People often receive treatment for the cancer, and treatment to ease side effects, at the same time. In fact, patients who receive both often have less severe symptoms, better quality of life, and report they are more satisfied with treatment. Your Head & Neck Surgeon will work together with a Medical Oncologist to determine if targeted therapies are appropriate.

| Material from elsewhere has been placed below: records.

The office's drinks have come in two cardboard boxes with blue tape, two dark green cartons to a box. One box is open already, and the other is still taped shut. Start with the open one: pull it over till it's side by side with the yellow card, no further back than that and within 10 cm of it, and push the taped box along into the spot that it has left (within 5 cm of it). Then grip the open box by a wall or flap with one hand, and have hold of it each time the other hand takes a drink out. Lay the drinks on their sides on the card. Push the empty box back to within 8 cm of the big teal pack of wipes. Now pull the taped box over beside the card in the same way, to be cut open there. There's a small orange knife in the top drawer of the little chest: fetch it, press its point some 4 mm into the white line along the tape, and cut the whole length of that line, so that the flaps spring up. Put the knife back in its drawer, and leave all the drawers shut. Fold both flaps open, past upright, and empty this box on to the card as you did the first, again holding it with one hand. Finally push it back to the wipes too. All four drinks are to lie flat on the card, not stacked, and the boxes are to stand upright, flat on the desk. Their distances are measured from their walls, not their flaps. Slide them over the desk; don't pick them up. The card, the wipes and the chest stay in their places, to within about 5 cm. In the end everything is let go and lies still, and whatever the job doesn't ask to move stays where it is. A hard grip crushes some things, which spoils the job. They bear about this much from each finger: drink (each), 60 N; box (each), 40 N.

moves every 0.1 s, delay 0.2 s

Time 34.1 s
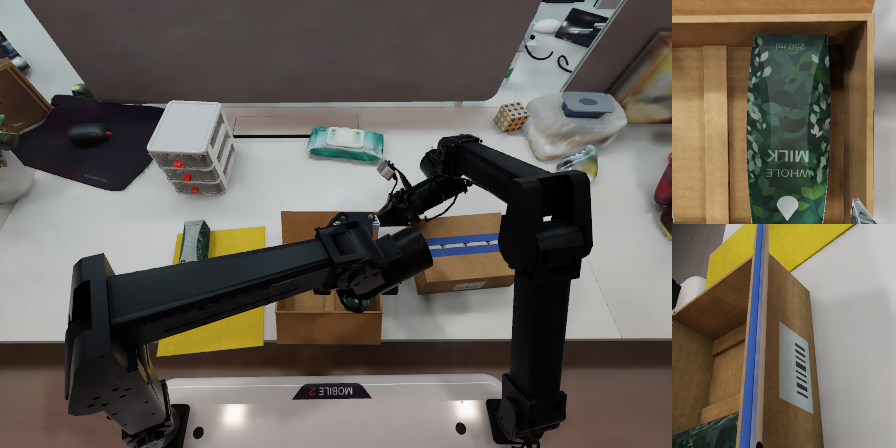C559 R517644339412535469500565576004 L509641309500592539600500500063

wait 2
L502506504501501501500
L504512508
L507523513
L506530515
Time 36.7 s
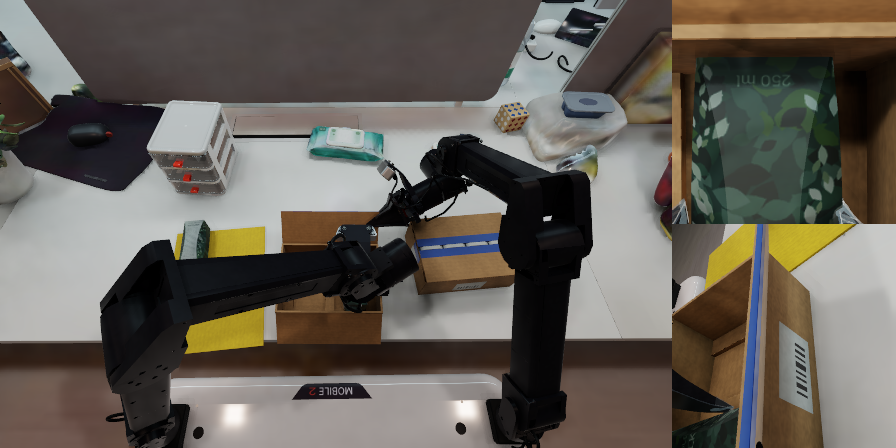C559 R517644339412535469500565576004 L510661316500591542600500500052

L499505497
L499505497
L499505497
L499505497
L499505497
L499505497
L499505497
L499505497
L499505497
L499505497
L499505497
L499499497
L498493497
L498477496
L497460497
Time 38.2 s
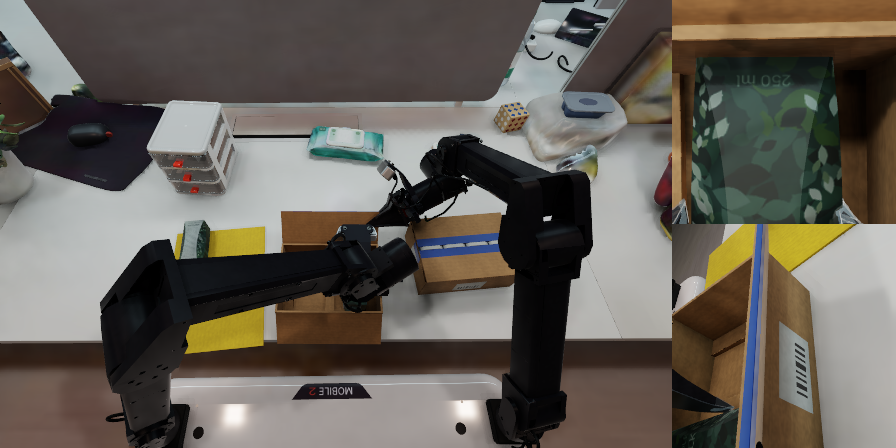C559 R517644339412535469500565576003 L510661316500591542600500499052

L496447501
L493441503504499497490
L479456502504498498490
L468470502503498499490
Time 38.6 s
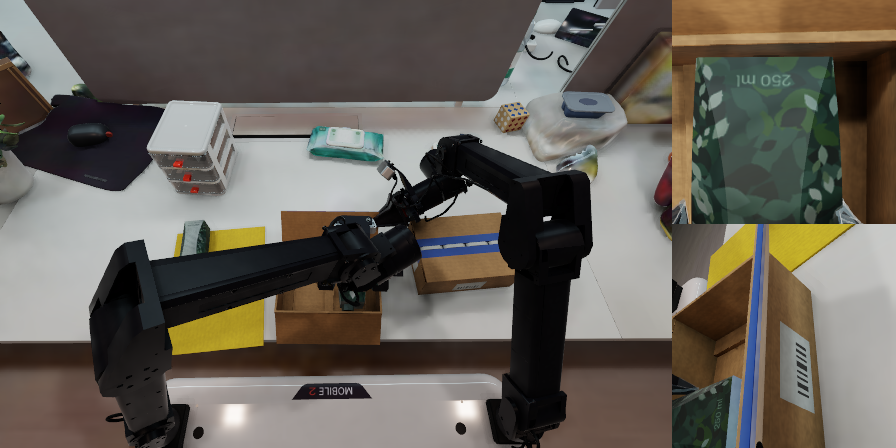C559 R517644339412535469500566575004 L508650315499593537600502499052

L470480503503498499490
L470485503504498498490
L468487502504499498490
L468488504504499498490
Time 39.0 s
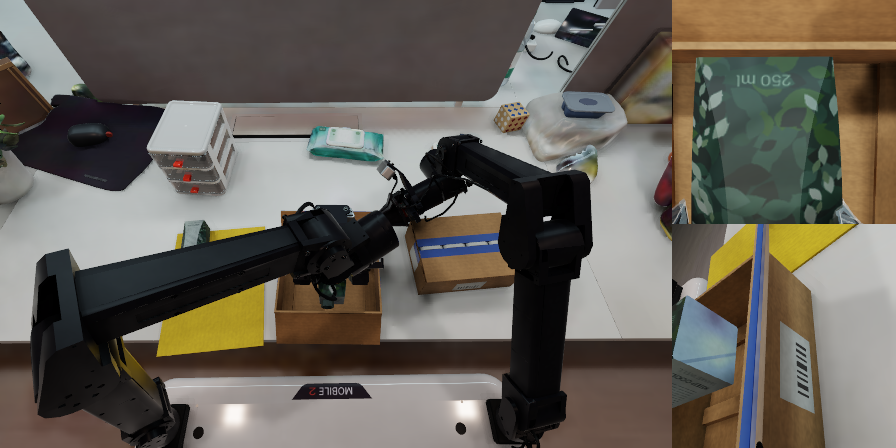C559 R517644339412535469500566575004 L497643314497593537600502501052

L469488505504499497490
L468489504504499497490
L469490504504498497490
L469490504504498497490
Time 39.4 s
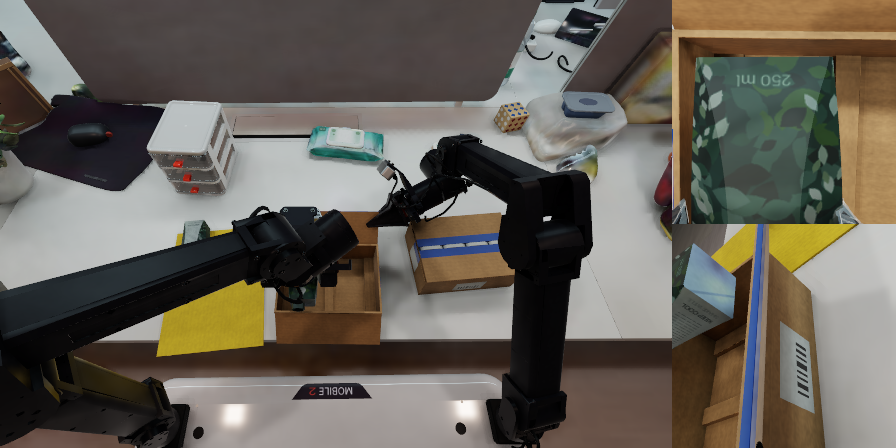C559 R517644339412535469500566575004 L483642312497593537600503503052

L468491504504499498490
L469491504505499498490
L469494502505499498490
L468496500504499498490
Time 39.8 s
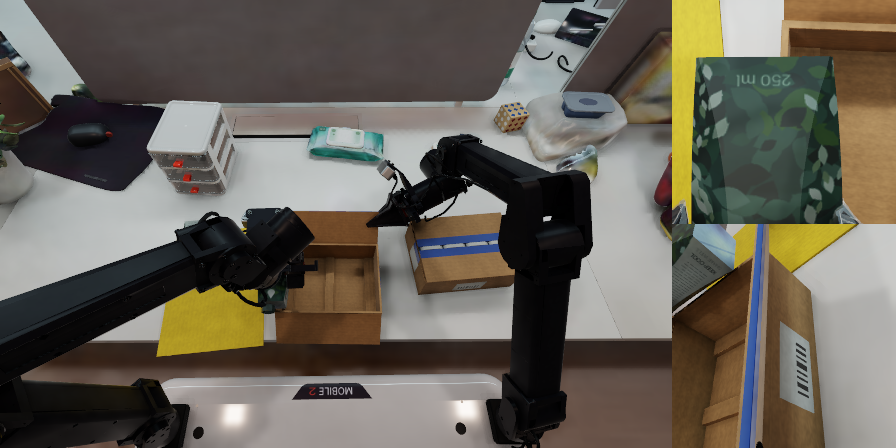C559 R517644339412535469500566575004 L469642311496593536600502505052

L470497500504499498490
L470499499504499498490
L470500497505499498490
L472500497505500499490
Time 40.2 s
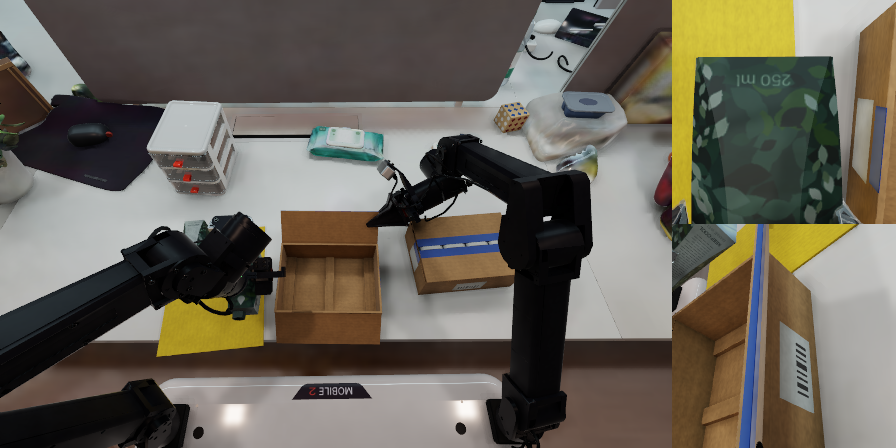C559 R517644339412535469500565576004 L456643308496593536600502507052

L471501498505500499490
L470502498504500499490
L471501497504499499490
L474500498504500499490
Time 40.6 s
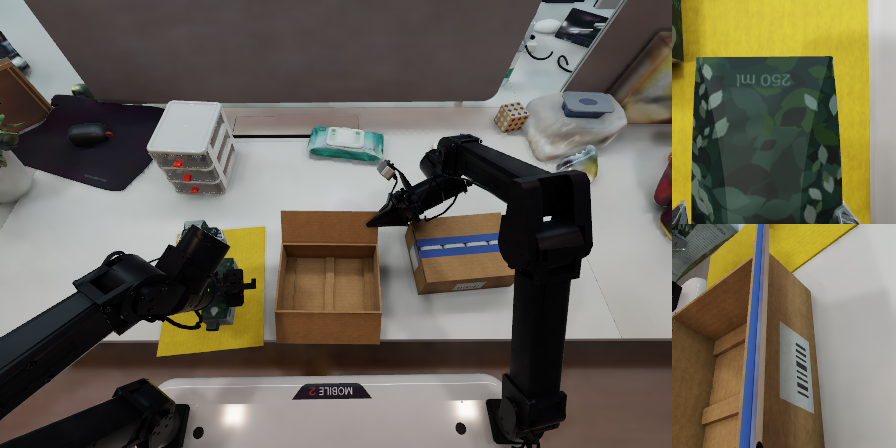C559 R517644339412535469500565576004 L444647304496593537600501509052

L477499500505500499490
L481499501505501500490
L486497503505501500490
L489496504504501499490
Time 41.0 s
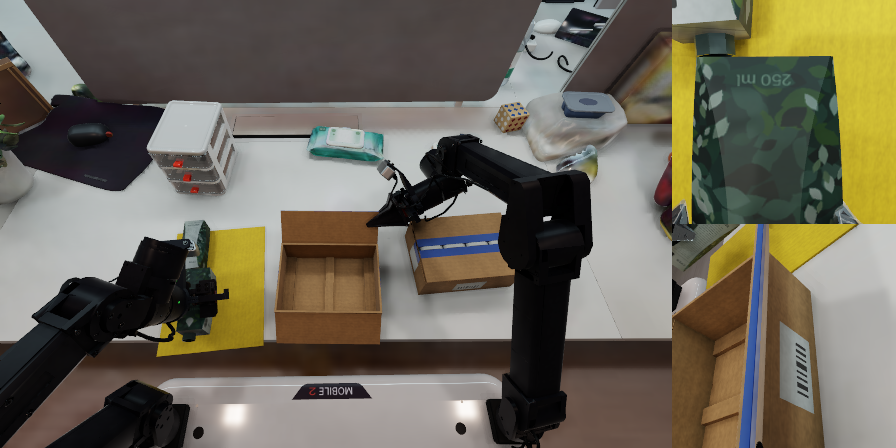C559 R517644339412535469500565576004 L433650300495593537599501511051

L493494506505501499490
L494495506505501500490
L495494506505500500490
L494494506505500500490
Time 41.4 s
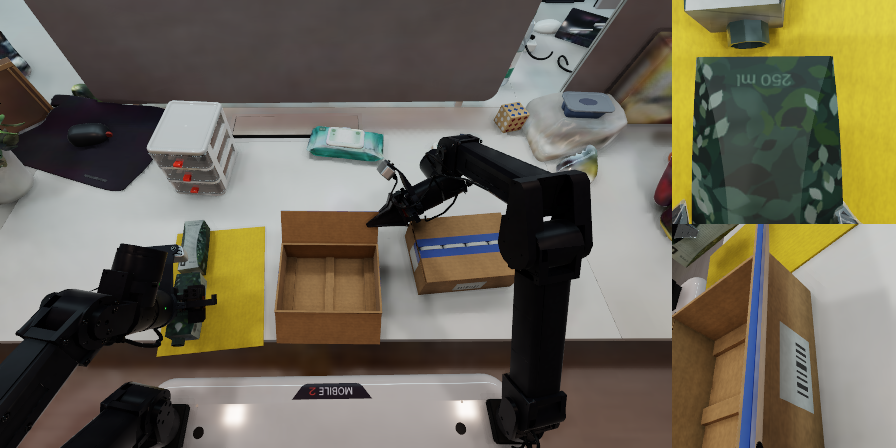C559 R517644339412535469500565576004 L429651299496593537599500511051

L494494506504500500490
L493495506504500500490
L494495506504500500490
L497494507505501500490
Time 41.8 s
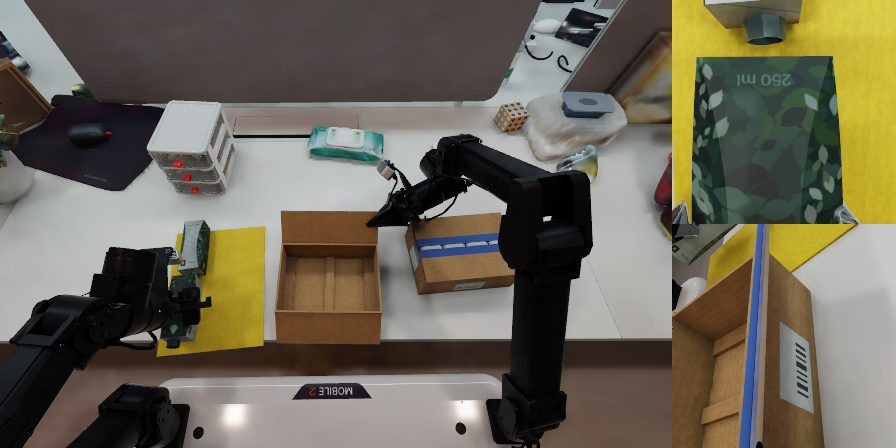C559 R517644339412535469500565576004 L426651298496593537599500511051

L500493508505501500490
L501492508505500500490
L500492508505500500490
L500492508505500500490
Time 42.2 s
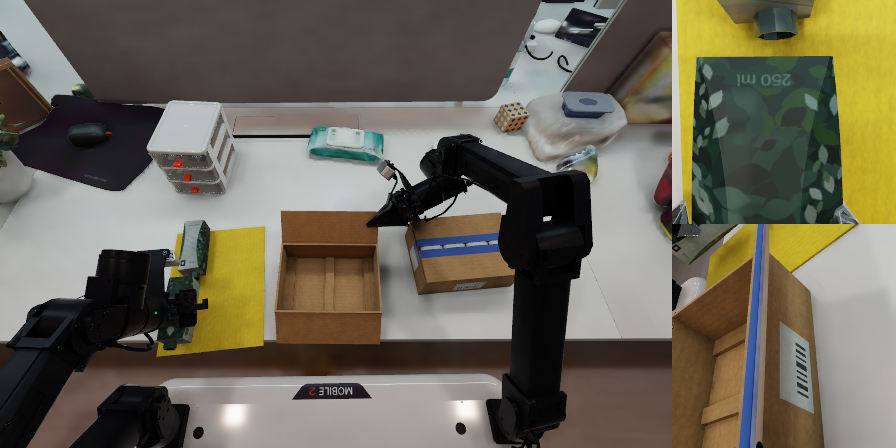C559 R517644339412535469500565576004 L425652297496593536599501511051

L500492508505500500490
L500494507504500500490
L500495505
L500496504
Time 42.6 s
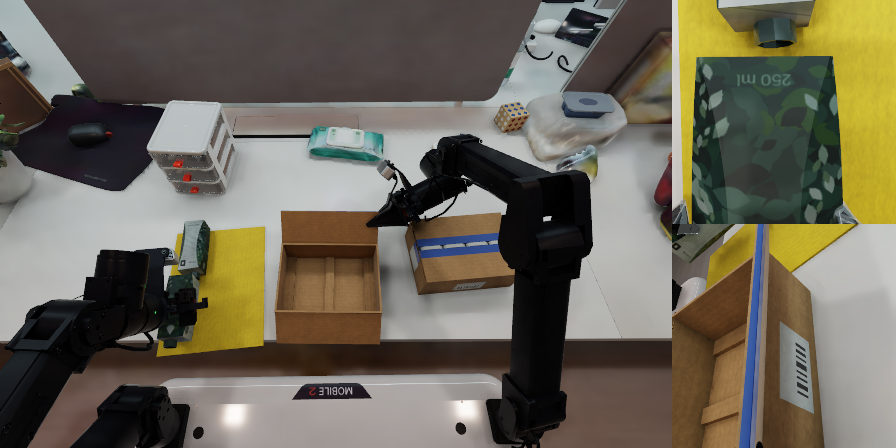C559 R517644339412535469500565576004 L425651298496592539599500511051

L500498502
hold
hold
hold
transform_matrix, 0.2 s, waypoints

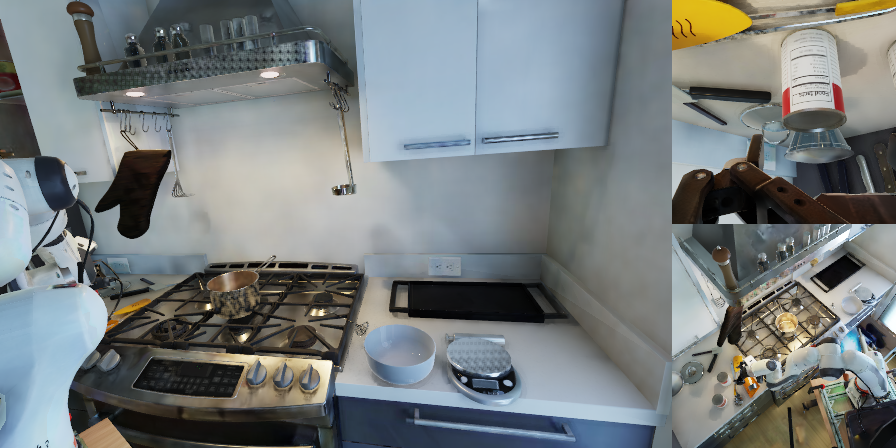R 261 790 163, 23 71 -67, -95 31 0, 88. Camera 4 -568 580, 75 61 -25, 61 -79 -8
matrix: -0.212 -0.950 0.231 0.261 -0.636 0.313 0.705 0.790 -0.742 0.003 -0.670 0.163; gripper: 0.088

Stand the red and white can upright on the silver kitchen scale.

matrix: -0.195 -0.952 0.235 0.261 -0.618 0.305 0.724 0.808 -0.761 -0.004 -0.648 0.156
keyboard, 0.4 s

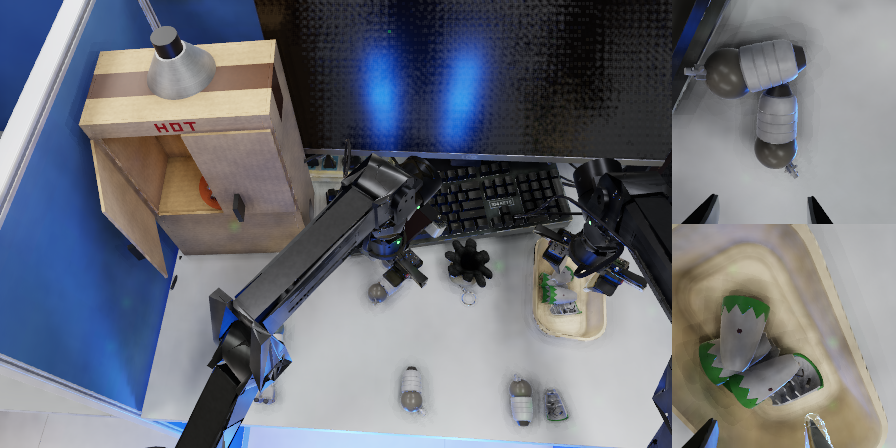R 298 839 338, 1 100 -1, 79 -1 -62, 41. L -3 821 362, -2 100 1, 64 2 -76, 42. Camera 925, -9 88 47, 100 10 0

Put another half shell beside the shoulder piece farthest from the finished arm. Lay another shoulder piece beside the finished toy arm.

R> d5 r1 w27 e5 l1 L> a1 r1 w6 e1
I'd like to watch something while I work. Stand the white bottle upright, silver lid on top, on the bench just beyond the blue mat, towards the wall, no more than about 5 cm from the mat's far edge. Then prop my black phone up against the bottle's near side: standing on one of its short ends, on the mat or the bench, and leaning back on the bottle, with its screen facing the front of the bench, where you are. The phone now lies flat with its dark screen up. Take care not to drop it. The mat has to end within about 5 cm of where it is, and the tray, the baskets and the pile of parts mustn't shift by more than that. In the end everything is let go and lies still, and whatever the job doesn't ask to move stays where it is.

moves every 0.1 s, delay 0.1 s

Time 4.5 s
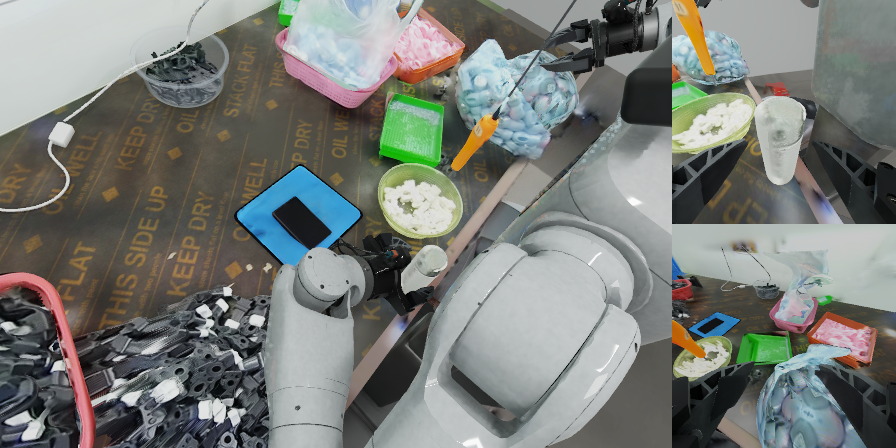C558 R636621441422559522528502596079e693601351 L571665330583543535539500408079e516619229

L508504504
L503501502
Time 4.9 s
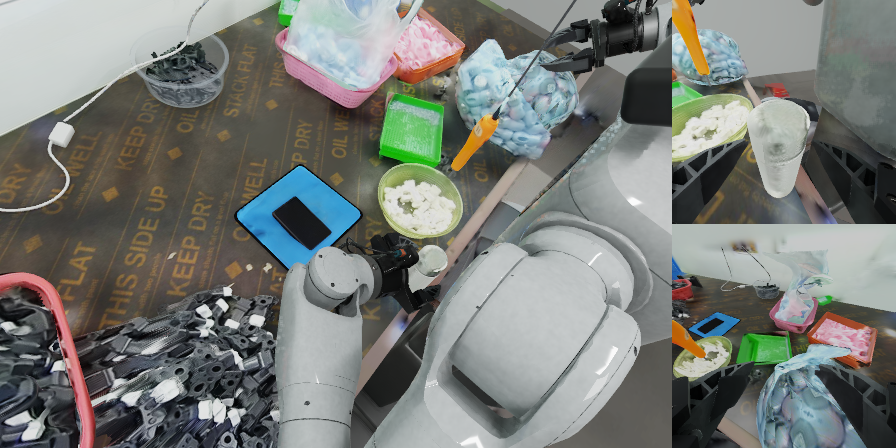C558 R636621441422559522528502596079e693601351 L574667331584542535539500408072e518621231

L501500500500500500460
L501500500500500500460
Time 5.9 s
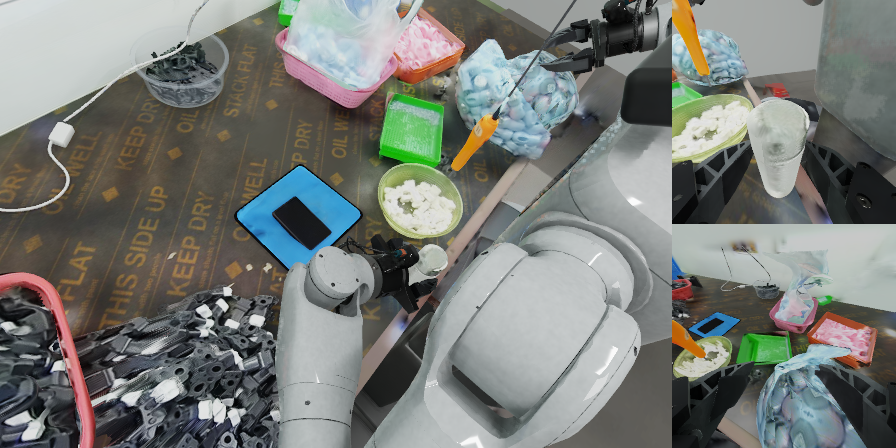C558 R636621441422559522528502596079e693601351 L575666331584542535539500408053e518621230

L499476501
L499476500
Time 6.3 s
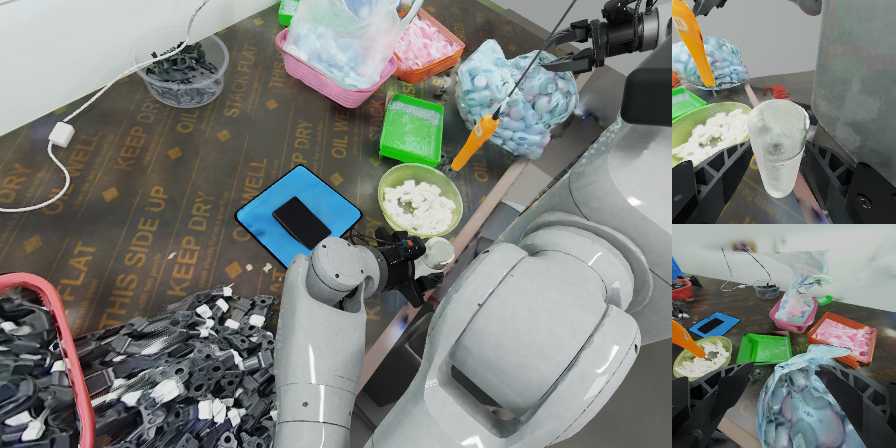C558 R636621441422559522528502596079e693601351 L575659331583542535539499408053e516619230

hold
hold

Metastatic head and neck cancer
If cancer has spread to another location in the body, it is called metastatic cancer. Patients with this diagnosis are encouraged to talk with Medical Oncologists, who are experienced in treating this stage of cancer. In many cases, there can be different opinions about the best treatment plan. This discussion may include clinical trials.
Your health care team may recommend a treatment plan that includes a combination of surgery, radiation therapy, chemotherapy, and targeted therapy.
For most patients, a diagnosis of metastatic cancer is very stressful and, at times, difficult to bear. Patients and their families are encouraged to talk about the way they are feeling with doctors, nurses, social workers, or other members of the health care team. It may also be helpful to talk with other patients through a support group.
Remission and the chance of recurrence
A remission is when cancer cannot be detected in the body and there are no symptoms. This may also be called having "no evidence of disease" or NED.
A remission may be temporary or permanent. This uncertainty causes many people to worry that the cancer will come back. While many remissions are permanent, it is important to talk with your doctor about the possibility of the cancer returning. Understanding your risk of recurrence and the treatment options may help you feel more prepared if the cancer does return. If the cancer does return after the original treatment, it is called recurrent cancer. It may come back in the same place (called a local recurrence), nearby (regional recurrence), or in another place (distant recurrence).
When this occurs, a cycle of testing will begin again to learn as much as possible about the recurrence. After testing is done, you and your doctor will talk about your treatment options.
People with recurrent cancer often experience emotions such as disbelief or fear. Patients are encouraged to talk with their health care team about these feelings and ask about support services to help them cope.